Competitive Position
The Code Intelligence Landscape
GitNexus sits at the intersection of code search, static analysis, and agent context:
| Tool | Approach | Agent Integration |
|---|---|---|
| GitNexus | Knowledge graph (structural relationships) | MCP + skills + hooks |
| DeepWiki | LLM-generated documentation | Read-only wiki |
| Greptile | Codebase-aware AI search (cloud) | API |
| Sourcegraph | Code search + intelligence (enterprise) | Cody AI |
| Aider / repo-map | Lightweight tag-based code maps | Built into agent |
GitNexus's differentiator is the knowledge graph approach — it does not summarize code (DeepWiki) or search it (Sourcegraph). It models every structural relationship so agents can query impact, trace execution flows, and understand blast radius before editing.
Strengths
- Zero-server privacy — No cloud dependency, no code exfiltration risk. Critical for enterprise and security-conscious teams
- Graph depth — Blast radius analysis, execution flow tracing, and community detection go well beyond what code search provides
- MCP-native — Built for the agent era. 7 tools + 7 resources + 2 prompts + 4 skills is the most comprehensive MCP integration in the code intelligence space
- Hybrid search — BM25 + semantic + Reciprocal Rank Fusion, grouped by process. Not just finding symbols but understanding their role in execution flows
- Auto-reindex — PostToolUse hooks in Claude Code keep the graph current after every commit
Weaknesses
- PolyForm Noncommercial license — Not truly open source. Commercial use requires a separate license, which limits enterprise adoption and community contributions
- LadybugDB lock-in — Custom database engine means no ecosystem tooling, harder to debug, and a bus factor risk
- Browser memory limits — Web UI caps at ~5k files without backend mode. Large monorepos need the CLI
- Single maintainer — Primary development by one person (Abhigyan Patwari), despite 14k stars. Bus factor concern for production dependency
- No incremental indexing —
analyzeappears to be full-repo; large codebases may have slow index times - Crypto scam adjacency — Had to add a disclaimer about unauthorized tokens on Pump.fun. Not GitNexus's fault, but indicates the star count may be partially inflated by crypto/airdrop farmers
What to Watch
- Commercial licensing model — PolyForm Noncommercial limits the addressable market. Will they offer a commercial tier or switch to a more permissive license?
- LadybugDB maturity — If the custom DB engine proves stable and performant at scale, it validates the zero-server approach. If not, it becomes the bottleneck
- Competition from editor-native features — Cursor, Claude Code, and Windsurf are all building deeper codebase awareness natively. GitNexus needs to stay ahead on graph depth
- Incremental indexing — Essential for large-repo developer experience. Full re-index on every change will not scale
- Community contributions — With 1.6k forks but a noncommercial license, the contribution incentive is complicated
Bottom Line
GitNexus is the most sophisticated open-source code intelligence tool for AI agents. The knowledge graph approach — modeling every dependency, call chain, and execution flow — solves a real problem that simpler code search and LLM-generated documentation cannot: giving agents structural awareness before they edit.

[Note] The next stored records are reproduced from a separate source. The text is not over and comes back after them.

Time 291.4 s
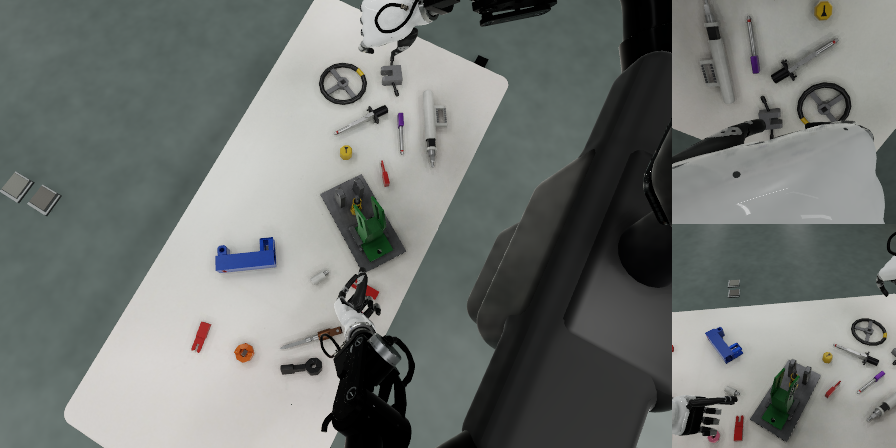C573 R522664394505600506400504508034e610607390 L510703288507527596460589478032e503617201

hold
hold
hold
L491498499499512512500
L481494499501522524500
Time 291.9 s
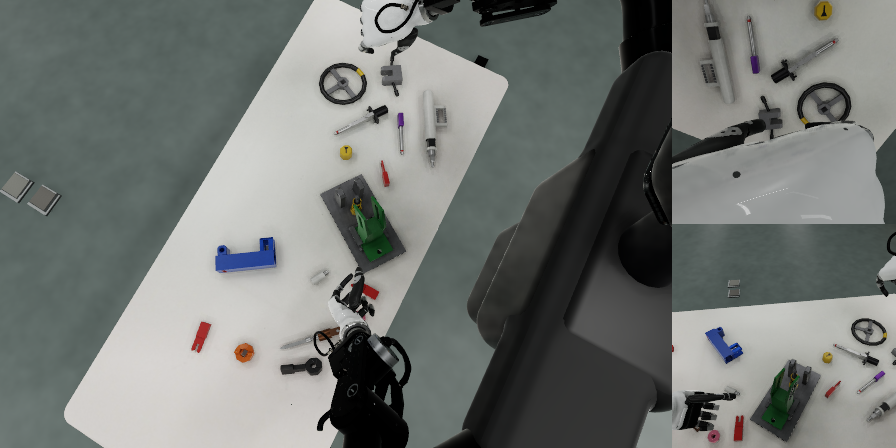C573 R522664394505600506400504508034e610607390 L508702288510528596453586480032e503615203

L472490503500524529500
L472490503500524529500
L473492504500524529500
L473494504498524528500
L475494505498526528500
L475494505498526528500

The MCP integration is best-in-class, especially the Claude Code pipeline with pre/post hooks. The zero-server architecture is a genuine differentiator for privacy-conscious teams.
The main concerns are the noncommercial license (limits enterprise adoption), single-maintainer risk, and whether the custom LadybugDB engine can scale. But as a tool for making AI coding agents more reliable, the graph-powered blast radius analysis alone justifies trying it.
If you are using AI coding agents daily and tired of them breaking things they did not know were connected — GitNexus is worth indexing your repo.